The Canadian Radio-television and Telecommunications Commission (CRTC) announced on December 20, 2010 that Bell Canada has paid a hefty administrative penalty of $1.3 million and will make an additional voluntary payment of $266,000 as a result of unauthorized telemarketing practices. 

Bell Canada agreed to pay the administrative penalty after independent telemarketing firms, hired to promote Bell Canada services, made calls to Canadians registered on the National Do Not Call List (DNCL) or to Canadians that should have been on Bell Canada's "internal" do not call list.  The calls violated the CRTC's National DNCL Rules, a section of the Unsolicited Telecommunications Rules which have been evolving since 2007 through a series of CRTC decisions and policy statements.  The Rules apply to both telemarketers and clients of telemarketing firms.
 
The Bell Canada penalty comes on the heels of the announcement on December 17, 2010 of a $500,000 administrative penalty levied against Xentel DM Inc. over unauthorized calls placed on behalf of non-charitable organizations to Canadians registered on the DNCL (the Rules provide an exemption for registered charities).  These recent administrative penalties far outstrip the fines levied by the CRTC to date this year -the highest administrative penalty made public in 2010 was a $20,000 fine levied against a repeat violator of the National DNCL Rules.

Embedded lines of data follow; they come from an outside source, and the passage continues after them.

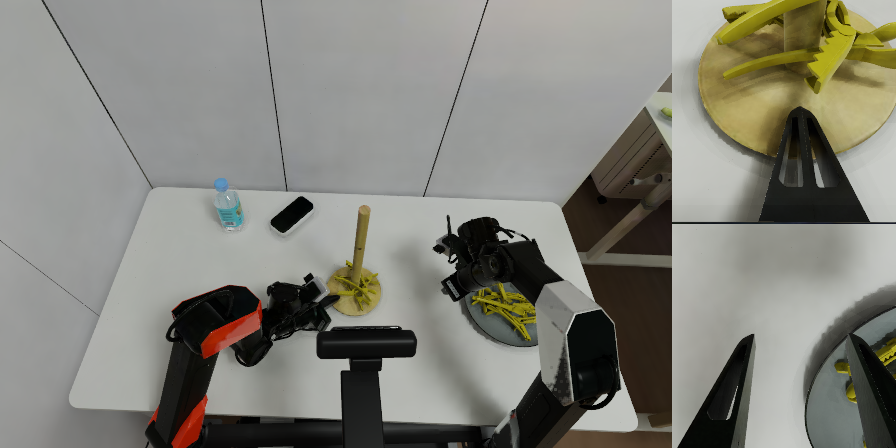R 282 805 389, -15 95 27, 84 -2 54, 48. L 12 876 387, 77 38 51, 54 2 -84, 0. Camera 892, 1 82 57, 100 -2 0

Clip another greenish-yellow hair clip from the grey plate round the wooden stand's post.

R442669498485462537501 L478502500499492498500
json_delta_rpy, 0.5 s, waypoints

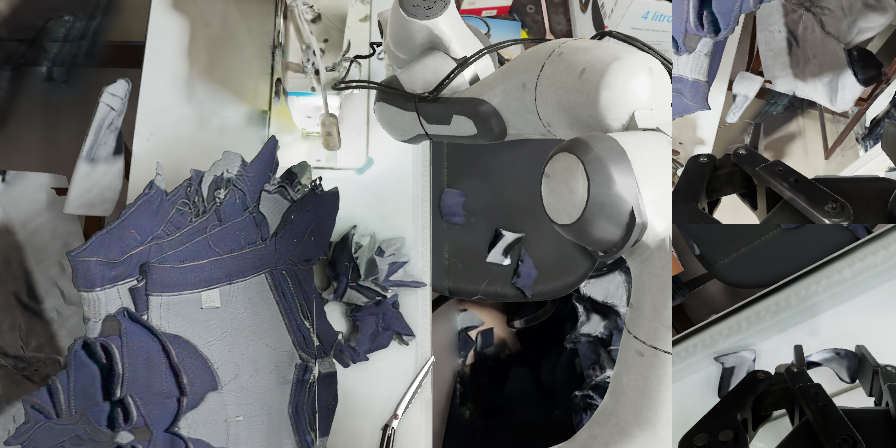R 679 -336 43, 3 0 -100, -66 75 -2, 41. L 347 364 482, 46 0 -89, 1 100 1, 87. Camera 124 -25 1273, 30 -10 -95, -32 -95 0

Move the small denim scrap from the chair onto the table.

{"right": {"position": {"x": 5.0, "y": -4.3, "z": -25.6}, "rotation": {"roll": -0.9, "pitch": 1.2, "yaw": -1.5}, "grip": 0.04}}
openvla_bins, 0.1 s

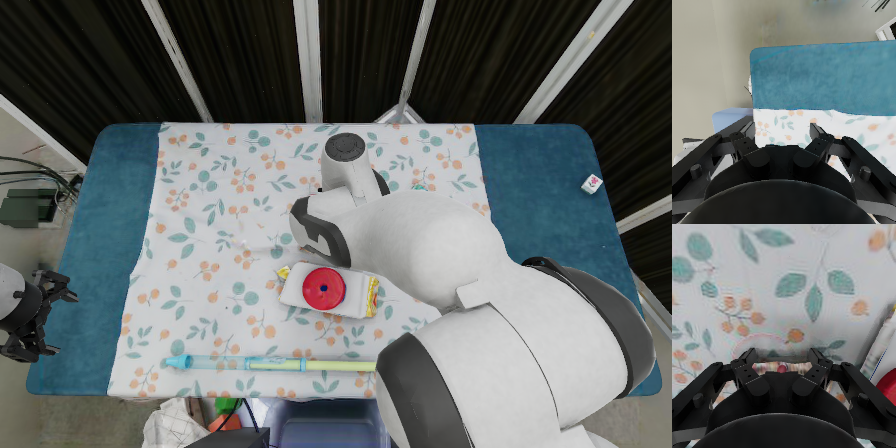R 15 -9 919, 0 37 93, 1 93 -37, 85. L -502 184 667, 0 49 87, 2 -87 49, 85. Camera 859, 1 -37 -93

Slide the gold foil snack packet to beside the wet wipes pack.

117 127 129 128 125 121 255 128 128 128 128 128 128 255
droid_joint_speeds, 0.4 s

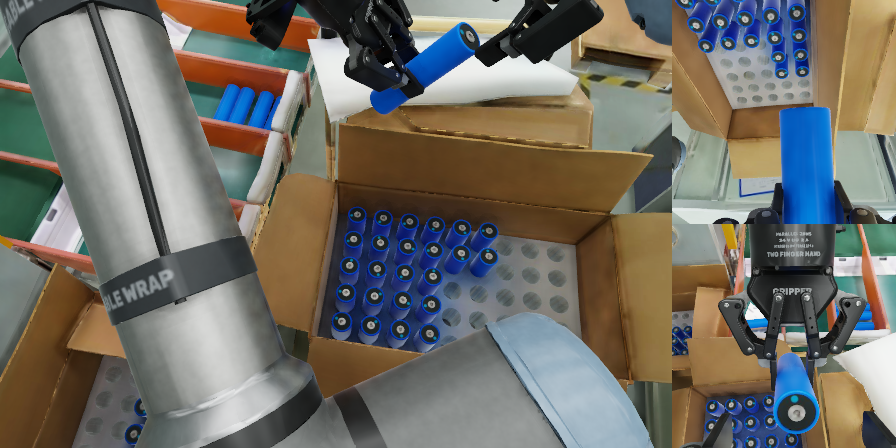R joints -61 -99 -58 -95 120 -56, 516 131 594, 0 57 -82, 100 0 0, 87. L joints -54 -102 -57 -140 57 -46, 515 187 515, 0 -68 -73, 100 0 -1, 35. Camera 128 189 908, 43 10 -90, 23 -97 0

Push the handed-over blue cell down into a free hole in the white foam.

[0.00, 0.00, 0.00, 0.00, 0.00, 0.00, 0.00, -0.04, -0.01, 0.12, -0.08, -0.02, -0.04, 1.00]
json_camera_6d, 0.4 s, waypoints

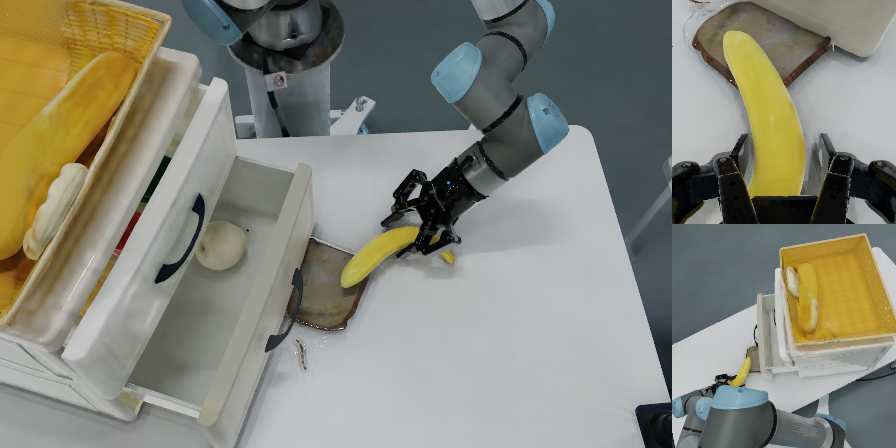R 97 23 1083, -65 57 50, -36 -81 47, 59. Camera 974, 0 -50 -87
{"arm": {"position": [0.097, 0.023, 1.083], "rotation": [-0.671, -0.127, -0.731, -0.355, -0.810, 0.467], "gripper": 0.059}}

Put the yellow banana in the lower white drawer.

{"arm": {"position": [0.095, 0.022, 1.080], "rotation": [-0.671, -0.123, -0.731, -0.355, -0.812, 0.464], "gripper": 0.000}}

Bell Canada has also agreed to make a voluntary payment of $266,000 to Concordia University's Institute for Information and Systems Engineering in connection with a CRTC investigation into Bell Canada's use of automated calling devices to communicate with prepaid mobile customers without the customers' express consent.  Earlier this year, the CRTC reached a similar agreement with TELUS Communications Inc. when the CRTC raised concerns about the use of automated calling devices to contact prepaid TELUS customers about impending service interruptions.  TELUS agreed to cease all calls made by automated calling devices and pay $200,000 to establish a scholarship fund at the School of Public Policy and Administration at Carleton University.  The CRTC has not issued formal findings of liability against either Bell Canada or TELUS in these investigations.